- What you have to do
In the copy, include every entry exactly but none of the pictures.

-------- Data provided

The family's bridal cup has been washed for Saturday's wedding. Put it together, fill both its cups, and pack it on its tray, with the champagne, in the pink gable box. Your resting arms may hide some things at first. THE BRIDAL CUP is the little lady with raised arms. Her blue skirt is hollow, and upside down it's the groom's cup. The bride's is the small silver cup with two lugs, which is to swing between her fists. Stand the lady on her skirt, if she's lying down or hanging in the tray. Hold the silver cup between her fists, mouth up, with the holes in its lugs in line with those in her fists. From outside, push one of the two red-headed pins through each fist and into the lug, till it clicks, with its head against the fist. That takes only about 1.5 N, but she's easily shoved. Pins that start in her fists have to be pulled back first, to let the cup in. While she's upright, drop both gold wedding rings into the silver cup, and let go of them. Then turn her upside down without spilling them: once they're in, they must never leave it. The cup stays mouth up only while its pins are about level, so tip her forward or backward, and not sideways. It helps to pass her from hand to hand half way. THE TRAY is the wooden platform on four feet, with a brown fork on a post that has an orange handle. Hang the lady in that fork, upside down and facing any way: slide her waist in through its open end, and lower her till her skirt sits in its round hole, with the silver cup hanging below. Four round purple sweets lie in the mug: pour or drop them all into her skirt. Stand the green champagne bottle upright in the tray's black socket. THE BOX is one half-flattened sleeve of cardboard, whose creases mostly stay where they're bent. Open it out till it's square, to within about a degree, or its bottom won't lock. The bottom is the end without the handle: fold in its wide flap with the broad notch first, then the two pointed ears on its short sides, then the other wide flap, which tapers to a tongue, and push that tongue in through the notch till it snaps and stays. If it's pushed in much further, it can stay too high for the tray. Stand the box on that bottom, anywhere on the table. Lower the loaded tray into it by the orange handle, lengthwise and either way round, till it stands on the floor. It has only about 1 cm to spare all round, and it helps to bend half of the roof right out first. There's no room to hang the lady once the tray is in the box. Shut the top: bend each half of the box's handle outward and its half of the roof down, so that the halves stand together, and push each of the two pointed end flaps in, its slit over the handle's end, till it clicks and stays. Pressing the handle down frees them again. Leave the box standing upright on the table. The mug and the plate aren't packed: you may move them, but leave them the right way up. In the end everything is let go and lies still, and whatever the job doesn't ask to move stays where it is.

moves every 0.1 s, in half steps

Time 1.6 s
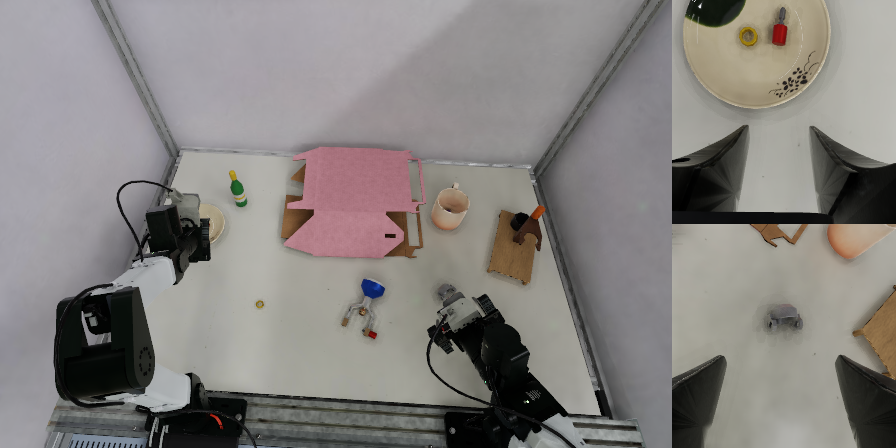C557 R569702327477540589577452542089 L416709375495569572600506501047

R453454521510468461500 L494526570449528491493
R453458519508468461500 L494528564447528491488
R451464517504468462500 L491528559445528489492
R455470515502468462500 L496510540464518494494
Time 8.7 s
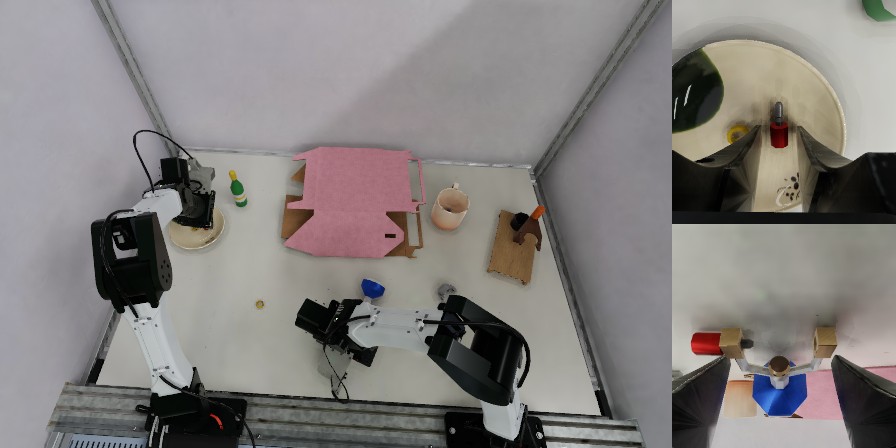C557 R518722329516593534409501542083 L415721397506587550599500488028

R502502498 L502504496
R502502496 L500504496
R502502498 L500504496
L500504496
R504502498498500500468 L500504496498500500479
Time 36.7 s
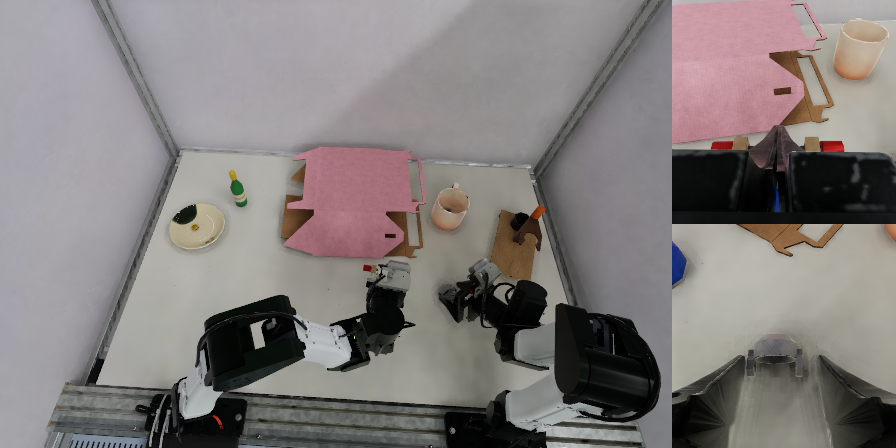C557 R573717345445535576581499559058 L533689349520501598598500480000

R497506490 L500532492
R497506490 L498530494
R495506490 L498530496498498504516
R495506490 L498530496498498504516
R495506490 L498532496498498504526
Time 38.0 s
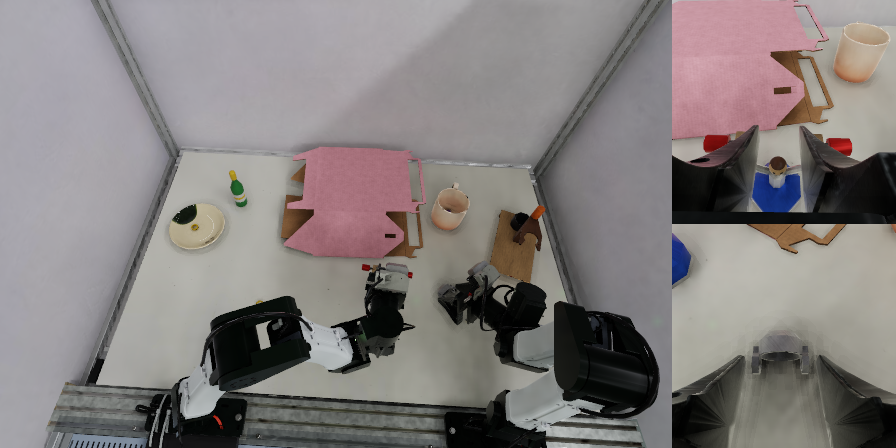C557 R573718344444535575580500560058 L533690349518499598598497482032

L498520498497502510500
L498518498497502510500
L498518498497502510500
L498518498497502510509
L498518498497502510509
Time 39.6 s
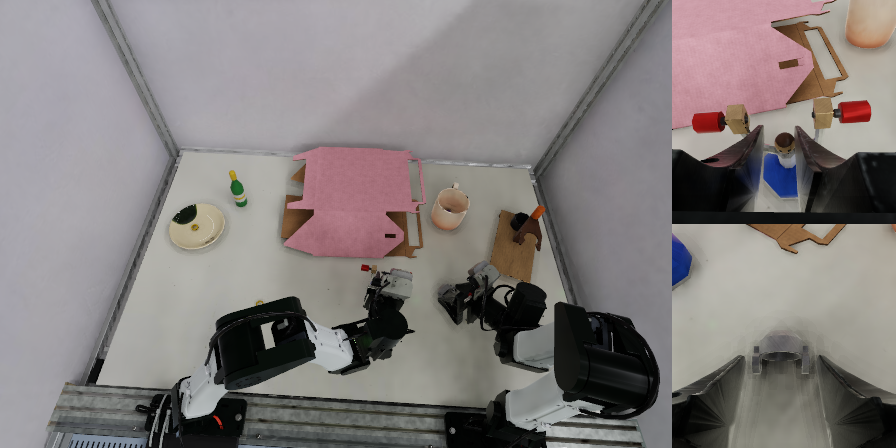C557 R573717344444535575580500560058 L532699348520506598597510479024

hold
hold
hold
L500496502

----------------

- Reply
The family's bridal cup has been washed for Saturday's wedding. Put it together, fill both its cups, and pack it on its tray, with the champagne, in the pink gable box. Your resting arms may hide some things at first. THE BRIDAL CUP is the little lady with raised arms. Her blue skirt is hollow, and upside down it's the groom's cup. The bride's is the small silver cup with two lugs, which is to swing between her fists. Stand the lady on her skirt, if she's lying down or hanging in the tray. Hold the silver cup between her fists, mouth up, with the holes in its lugs in line with those in her fists. From outside, push one of the two red-headed pins through each fist and into the lug, till it clicks, with its head against the fist. That takes only about 1.5 N, but she's easily shoved. Pins that start in her fists have to be pulled back first, to let the cup in. While she's upright, drop both gold wedding rings into the silver cup, and let go of them. Then turn her upside down without spilling them: once they're in, they must never leave it. The cup stays mouth up only while its pins are about level, so tip her forward or backward, and not sideways. It helps to pass her from hand to hand half way. THE TRAY is the wooden platform on four feet, with a brown fork on a post that has an orange handle. Hang the lady in that fork, upside down and facing any way: slide her waist in through its open end, and lower her till her skirt sits in its round hole, with the silver cup hanging below. Four round purple sweets lie in the mug: pour or drop them all into her skirt. Stand the green champagne bottle upright in the tray's black socket. THE BOX is one half-flattened sleeve of cardboard, whose creases mostly stay where they're bent. Open it out till it's square, to within about a degree, or its bottom won't lock. The bottom is the end without the handle: fold in its wide flap with the broad notch first, then the two pointed ears on its short sides, then the other wide flap, which tapers to a tongue, and push that tongue in through the notch till it snaps and stays. If it's pushed in much further, it can stay too high for the tray. Stand the box on that bottom, anywhere on the table. Lower the loaded tray into it by the orange handle, lengthwise and either way round, till it stands on the floor. It has only about 1 cm to spare all round, and it helps to bend half of the roof right out first. There's no room to hang the lady once the tray is in the box. Shut the top: bend each half of the box's handle outward and its half of the roof down, so that the halves stand together, and push each of the two pointed end flaps in, its slit over the handle's end, till it clicks and stays. Pressing the handle down frees them again. Leave the box standing upright on the table. The mug and the plate aren't packed: you may move them, but leave them the right way up. In the end everything is let go and lies still, and whatever the job doesn't ask to move stays where it is.

moves every 0.1 s, in half steps

Time 1.6 s
C557 R569702327477540589577452542089 L416709375495569572600506501047

R453454521510468461500 L494526570449528491493
R453458519508468461500 L494528564447528491488
R451464517504468462500 L491528559445528489492
R455470515502468462500 L496510540464518494494
Time 8.7 s
C557 R518722329516593534409501542083 L415721397506587550599500488028

R502502498 L502504496
R502502496 L500504496
R502502498 L500504496
L500504496
R504502498498500500468 L500504496498500500479
Time 36.7 s
C557 R573717345445535576581499559058 L533689349520501598598500480000

R497506490 L500532492
R497506490 L498530494
R495506490 L498530496498498504516
R495506490 L498530496498498504516
R495506490 L498532496498498504526
Time 38.0 s
C557 R573718344444535575580500560058 L533690349518499598598497482032

L498520498497502510500
L498518498497502510500
L498518498497502510500
L498518498497502510509
L498518498497502510509
Time 39.6 s
C557 R573717344444535575580500560058 L532699348520506598597510479024

hold
hold
hold
L500496502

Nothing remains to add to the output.